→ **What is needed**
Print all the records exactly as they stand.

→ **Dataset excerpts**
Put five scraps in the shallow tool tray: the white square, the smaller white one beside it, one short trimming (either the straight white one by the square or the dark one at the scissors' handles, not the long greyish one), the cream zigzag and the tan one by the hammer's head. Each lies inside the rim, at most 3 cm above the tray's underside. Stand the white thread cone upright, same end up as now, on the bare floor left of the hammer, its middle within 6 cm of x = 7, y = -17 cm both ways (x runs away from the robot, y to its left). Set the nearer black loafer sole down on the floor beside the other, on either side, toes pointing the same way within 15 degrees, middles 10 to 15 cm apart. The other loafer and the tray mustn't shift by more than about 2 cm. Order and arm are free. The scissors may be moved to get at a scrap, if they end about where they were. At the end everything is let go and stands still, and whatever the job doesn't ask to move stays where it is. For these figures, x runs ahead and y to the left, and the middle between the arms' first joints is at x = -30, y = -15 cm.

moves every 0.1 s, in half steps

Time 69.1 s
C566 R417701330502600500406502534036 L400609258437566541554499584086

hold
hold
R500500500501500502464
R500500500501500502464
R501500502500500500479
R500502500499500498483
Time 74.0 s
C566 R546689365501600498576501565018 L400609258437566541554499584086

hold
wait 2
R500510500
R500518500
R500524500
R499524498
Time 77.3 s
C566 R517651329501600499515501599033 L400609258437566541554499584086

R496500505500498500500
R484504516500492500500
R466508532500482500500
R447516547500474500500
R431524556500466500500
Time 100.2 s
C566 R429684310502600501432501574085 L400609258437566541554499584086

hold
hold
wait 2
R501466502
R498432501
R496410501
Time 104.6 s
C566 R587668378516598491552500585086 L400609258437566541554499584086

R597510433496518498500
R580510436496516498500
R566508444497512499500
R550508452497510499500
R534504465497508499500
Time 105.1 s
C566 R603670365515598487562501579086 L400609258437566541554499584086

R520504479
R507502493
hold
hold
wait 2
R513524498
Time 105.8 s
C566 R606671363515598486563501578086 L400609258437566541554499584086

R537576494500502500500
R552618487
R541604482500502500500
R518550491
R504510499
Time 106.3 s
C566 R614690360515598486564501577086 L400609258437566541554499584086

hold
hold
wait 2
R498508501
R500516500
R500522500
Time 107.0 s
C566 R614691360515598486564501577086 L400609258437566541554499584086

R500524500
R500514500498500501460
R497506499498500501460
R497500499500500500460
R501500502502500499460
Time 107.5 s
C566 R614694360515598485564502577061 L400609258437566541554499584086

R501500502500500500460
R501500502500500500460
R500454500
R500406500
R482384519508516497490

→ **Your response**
Put five scraps in the shallow tool tray: the white square, the smaller white one beside it, one short trimming (either the straight white one by the square or the dark one at the scissors' handles, not the long greyish one), the cream zigzag and the tan one by the hammer's head. Each lies inside the rim, at most 3 cm above the tray's underside. Stand the white thread cone upright, same end up as now, on the bare floor left of the hammer, its middle within 6 cm of x = 7, y = -17 cm both ways (x runs away from the robot, y to its left). Set the nearer black loafer sole down on the floor beside the other, on either side, toes pointing the same way within 15 degrees, middles 10 to 15 cm apart. The other loafer and the tray mustn't shift by more than about 2 cm. Order and arm are free. The scissors may be moved to get at a scrap, if they end about where they were. At the end everything is let go and stands still, and whatever the job doesn't ask to move stays where it is. For these figures, x runs ahead and y to the left, and the middle between the arms' first joints is at x = -30, y = -15 cm.

moves every 0.1 s, in half steps

Time 69.1 s
C566 R417701330502600500406502534036 L400609258437566541554499584086

hold
hold
R500500500501500502464
R500500500501500502464
R501500502500500500479
R500502500499500498483
Time 74.0 s
C566 R546689365501600498576501565018 L400609258437566541554499584086

hold
wait 2
R500510500
R500518500
R500524500
R499524498
Time 77.3 s
C566 R517651329501600499515501599033 L400609258437566541554499584086

R496500505500498500500
R484504516500492500500
R466508532500482500500
R447516547500474500500
R431524556500466500500
Time 100.2 s
C566 R429684310502600501432501574085 L400609258437566541554499584086

hold
hold
wait 2
R501466502
R498432501
R496410501
Time 104.6 s
C566 R587668378516598491552500585086 L400609258437566541554499584086

R597510433496518498500
R580510436496516498500
R566508444497512499500
R550508452497510499500
R534504465497508499500
Time 105.1 s
C566 R603670365515598487562501579086 L400609258437566541554499584086

R520504479
R507502493
hold
hold
wait 2
R513524498
Time 105.8 s
C566 R606671363515598486563501578086 L400609258437566541554499584086

R537576494500502500500
R552618487
R541604482500502500500
R518550491
R504510499
Time 106.3 s
C566 R614690360515598486564501577086 L400609258437566541554499584086

hold
hold
wait 2
R498508501
R500516500
R500522500
Time 107.0 s
C566 R614691360515598486564501577086 L400609258437566541554499584086

R500524500
R500514500498500501460
R497506499498500501460
R497500499500500500460
R501500502502500499460
Time 107.5 s
C566 R614694360515598485564502577061 L400609258437566541554499584086

R501500502500500500460
R501500502500500500460
R500454500
R500406500
R482384519508516497490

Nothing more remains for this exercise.